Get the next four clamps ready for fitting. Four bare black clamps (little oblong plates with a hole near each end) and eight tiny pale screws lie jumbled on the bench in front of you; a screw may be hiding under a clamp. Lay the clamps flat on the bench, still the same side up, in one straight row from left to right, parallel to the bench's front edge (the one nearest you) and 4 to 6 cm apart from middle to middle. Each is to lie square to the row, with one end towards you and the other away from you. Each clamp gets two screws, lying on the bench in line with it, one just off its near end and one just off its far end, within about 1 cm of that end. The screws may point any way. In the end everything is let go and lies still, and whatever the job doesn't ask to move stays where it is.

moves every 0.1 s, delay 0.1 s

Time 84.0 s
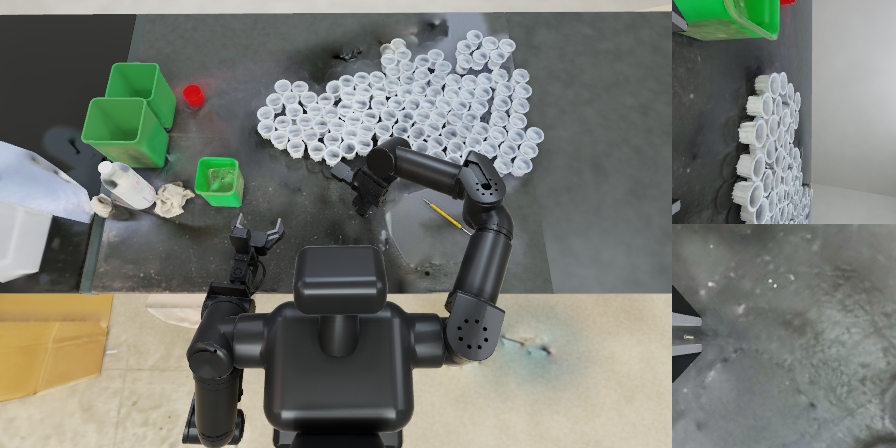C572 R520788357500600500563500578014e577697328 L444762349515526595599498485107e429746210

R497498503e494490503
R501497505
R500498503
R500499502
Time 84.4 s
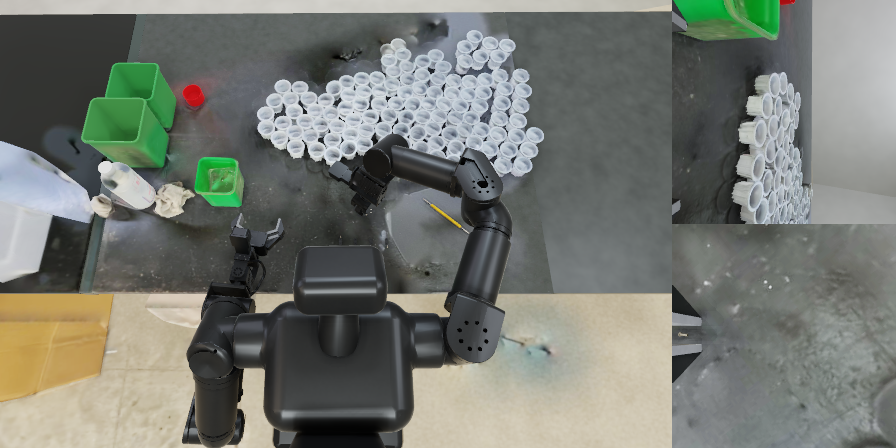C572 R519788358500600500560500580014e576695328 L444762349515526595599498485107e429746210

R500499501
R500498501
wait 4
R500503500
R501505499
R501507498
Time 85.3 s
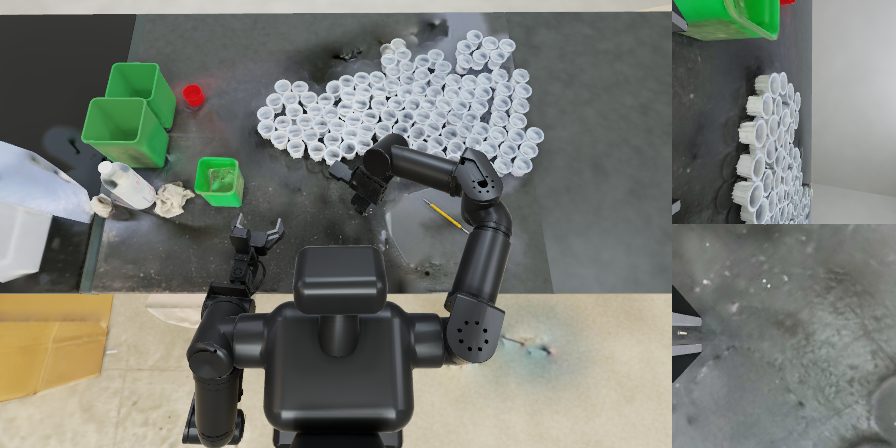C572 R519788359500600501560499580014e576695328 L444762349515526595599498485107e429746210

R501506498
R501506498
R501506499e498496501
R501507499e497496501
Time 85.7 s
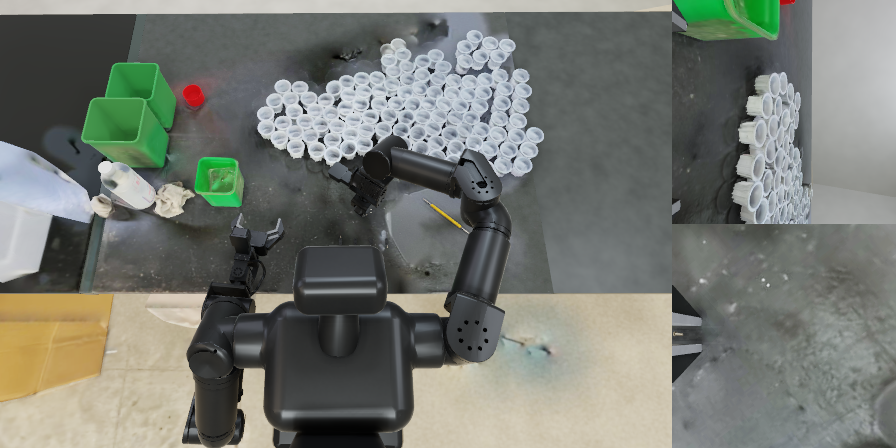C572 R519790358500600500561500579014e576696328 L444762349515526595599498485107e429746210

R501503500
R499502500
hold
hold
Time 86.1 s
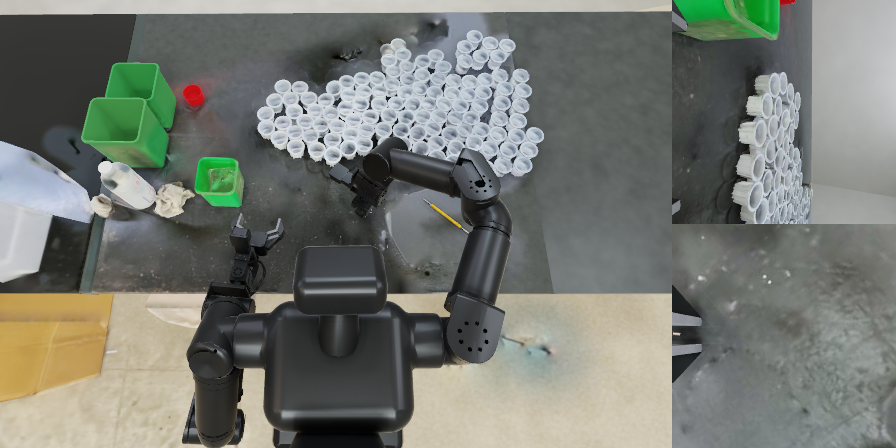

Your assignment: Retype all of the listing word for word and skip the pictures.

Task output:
Get the next four clamps ready for fitting. Four bare black clamps (little oblong plates with a hole near each end) and eight tiny pale screws lie jumbled on the bench in front of you; a screw may be hiding under a clamp. Lay the clamps flat on the bench, still the same side up, in one straight row from left to right, parallel to the bench's front edge (the one nearest you) and 4 to 6 cm apart from middle to middle. Each is to lie square to the row, with one end towards you and the other away from you. Each clamp gets two screws, lying on the bench in line with it, one just off its near end and one just off its far end, within about 1 cm of that end. The screws may point any way. In the end everything is let go and lies still, and whatever the job doesn't ask to move stays where it is.

moves every 0.1 s, delay 0.1 s

Time 84.0 s
C572 R520788357500600500563500578014e577697328 L444762349515526595599498485107e429746210

R497498503e494490503
R501497505
R500498503
R500499502
Time 84.4 s
C572 R519788358500600500560500580014e576695328 L444762349515526595599498485107e429746210

R500499501
R500498501
wait 4
R500503500
R501505499
R501507498
Time 85.3 s
C572 R519788359500600501560499580014e576695328 L444762349515526595599498485107e429746210

R501506498
R501506498
R501506499e498496501
R501507499e497496501
Time 85.7 s
C572 R519790358500600500561500579014e576696328 L444762349515526595599498485107e429746210

R501503500
R499502500
hold
hold
Time 86.1 s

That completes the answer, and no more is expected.